Content creators, meet HTML headings

In “Accessibility is a nuanced problem” I wrote:

… there are two sets of problems we need to deal with:

people fundamentally don’t yet understand how HTML relates to the nature of content and

they are not practiced in thinking about other people’s experiences.

One set of those people were “content creators”. Many of the accessibility issues I see are the result of people just trying to add content to a website.

Why accessibility mistakes happen

There is a fundamental mismatch we have to accept with the web: What people see when they create website content is different how it appears for someone else. That’s part of the nature of HTML. It’s a markup language that uses simple tags around some content to add a meaningful structure.^[1]

But HTML is only that. It’s the meaningful structure. It’s not the styles or the animation patterns or anything else. It just tells computers things like:

This particular text is a heading. This text below it is a paragraph.

And this other thing is an image.

That image is stored somewhere else but should be present near this text. You understand that because it directly follows the paragraph.

Oh, and if the image doesn’t load, you can use this text in its place so that people still get the sense of what we want to illustrate.

HTML is dumb. It doesn’t know or care if headings are different sizes. It cares only about structure and that structure is important.

Most accessibility problems caused by content creators result from not understanding this structure. Or, maybe more accurately, how their actions affect this structure.

Content hierarchy, visual hierarchy and meaning

Well-structured content has sections. We learn that in school when we learn about paragraphs. We know it from books when we experience chapters.

If text appears in just one big block with nothing separating the thoughts, it becomes difficult to read. So we implicitly understand content hierarchy.

Chapters can have sections, which can have subsections; Subsections have paragraphs, which have sentences. But how do we differentiate chapters from sections and subsections?

In a book you might have a chapter always start on a new page. It might have a lot of space around its title. A section also has a title that is probably bigger and bolder than the paragraph text. A subsection’s heading might also have big and bold text, but it would be smaller than a section’s title.

The different sizes of headings give us a visual representation of the content hierarchy. We design them to tell us, at a glance, that this bit of information is a part of this larger piece.

HTML breaks down this hierarchy really simply. There are six levels of headings. <h1> is the top-most heading. It’s is usually reserved for the title of the page and, because of problems I won’t go into now, it should only ever be used once per page.^[2]

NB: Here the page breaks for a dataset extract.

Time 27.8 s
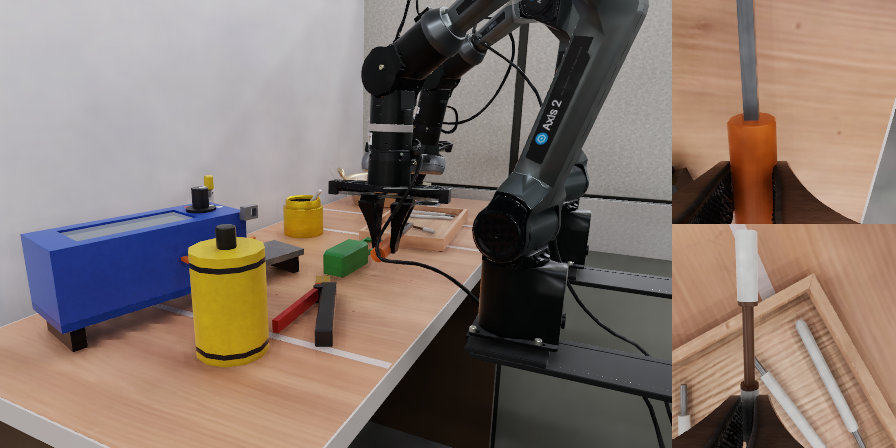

What this means is that, if we want to section different parts of a page, we have to use <h2> as the start of that section. Any subsections would, therefore, have to begin with <h3>. This can continue on to the smallest heading, <h6>.

By default, browsers render HTML headings smaller at each level down the hierarchy. They interpret the structural hierarchy into a visual hierarchy to make a page easier to understand.

Skipping heading levels is an accessibility problem

We use headings to be able to quickly scan a page and know where we might be able to find the information we’re looking for. For people viewing the page, they might scan it quickly and understand that the bigger headings are major section breaks.

If you can see this page, you know that this is a subsection of the bit about hierarchy. The subsection title’s font-size is smaller and it doesn’t have that little flourish at the start that the section titles have. That’s part of the visual hierarchy I created for this website.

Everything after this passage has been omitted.